Green chemoselective synthesis of thiazolo[3,2-a]pyridine derivatives and evaluation of their antioxidant and cytotoxic activities.

Bioorganic & medicinal chemistry letters (2009-09-05)
Feng Shi, Chunmei Li, Ming Xia, Kangjie Miao, Yanxia Zhao, Shujiang Tu, Weifa Zheng, Ge Zhang, Ning Ma
摘要

The green chemoselective synthesis of thiazolo[3,2-a]pyridine derivatives was achieved in water via microwave-assisted three-component reactions of malononitrile, aromatic aldehydes and 2-mercaptoacetic acid with molar ratios of 2:1:1.5 and 2:2.2:1, respectively. These compounds were subject to the experiments of antioxidant activity and cytotoxicity to carcinoma HCT-116 cells and mice lymphocytes.

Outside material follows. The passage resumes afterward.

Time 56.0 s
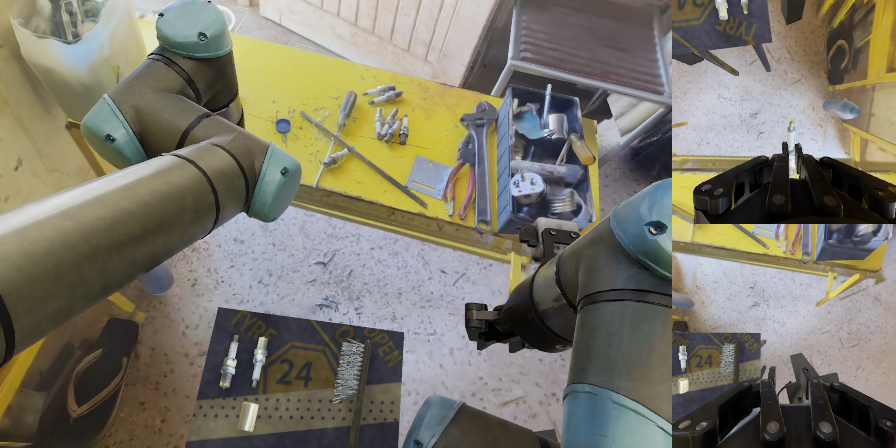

Nearly all of the tested compounds possessed potent capacities for scavenging free radicals. In addition, most of these compounds showed cytotoxicity to HCT-116 cells and mice lymphocytes with no selectivity. Of these, only thiazolo[3,2-a]pyridine derivative 5d suggested selective cytotoxicity to tumor cell line HCT-116 cells.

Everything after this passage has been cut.